Quite simple. If, however, you need to do something more complicated, like removing one out of several cookies, things get difficult. Unfortunately Varnish doesn’t have good tools for manipulating the Cookies. We have to use regular expressions to do the work. If you are familiar with regular expressions you’ll understand whats going on. If you aren’t we recommend that you either pick up a book on the subject, read through the pcrepattern man page, or read through one of many online guides.

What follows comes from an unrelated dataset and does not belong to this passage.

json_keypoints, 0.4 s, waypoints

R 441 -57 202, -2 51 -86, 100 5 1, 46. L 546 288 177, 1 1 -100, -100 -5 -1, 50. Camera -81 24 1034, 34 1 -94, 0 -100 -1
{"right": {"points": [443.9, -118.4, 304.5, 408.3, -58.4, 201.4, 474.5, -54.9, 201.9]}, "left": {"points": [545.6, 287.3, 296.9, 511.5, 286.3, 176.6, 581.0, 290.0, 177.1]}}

Lets use the Varnish Software (VS) web as an example here. Very simplified the setup VS uses can be described as a Drupal-based backend with a Varnish cache in front. VS uses some cookies for Google Analytics tracking and similar tools. The cookies are all set and used by Javascript. Varnish and Drupal doesn’t need to see those cookies and since Varnish will cease caching of pages when the client sends cookies Varnish will discard these unnecessary cookies in VCL.

In the following VCL we discard all cookies that start with an underscore:

# Remove has_js and Google Analytics __* cookies.
set req.http.Cookie = regsuball(req.http.Cookie, "(^|;\s*)(_[_a-z]+|has_js)=[^;]*", "");
# Remove a ";" prefix, if present.
set req.http.Cookie = regsub(req.http.Cookie, "^;\s*", "");

Lets look at an example where we remove everything except the cookies named “COOKIE1” and “COOKIE2” and you can marvel at the “beauty” of it:

sub vcl_recv {
    if (req.http.Cookie) {
        set req.http.Cookie = ";" + req.http.Cookie;
        set req.http.Cookie = regsuball(req.http.Cookie, "; +", ";");
        set req.http.Cookie = regsuball(req.http.Cookie, ";(COOKIE1|COOKIE2)=", "; \1=");
        set req.http.Cookie = regsuball(req.http.Cookie, ";[^ ][^;]*", "");
        set req.http.Cookie = regsuball(req.http.Cookie, "^[; ]+|[; ]+$", "");

        if (req.http.Cookie == "") {
            unset req.http.Cookie;
        }
    }
}

A somewhat simpler example that can accomplish almost the same functionality can be found below. Instead of filtering out “other” cookies it instead picks out “the one” cookie that is needed, copies it to another header and then copies it back to the request, deleting the original cookie header.

sub vcl_recv {
    # save the original cookie header so we can mangle it
    set req.http.X-Varnish-PHP_SID = req.http.Cookie;
    # using a capturing sub pattern, extract the continuous string of
    # alphanumerics that immediately follows "PHPSESSID="
    set req.http.X-Varnish-PHP_SID =
       regsuball(req.http.X-Varnish-PHP_SID, ";? ?PHPSESSID=([a-zA-Z0-9]+)( |;| ;).*","\1");
    set req.http.Cookie = req.X-Varnish-PHP_SID;
    unset req.X-Varnish-PHP_SID;
}

There are other scary examples of what can be done in VCL in the Varnish Cache Wiki.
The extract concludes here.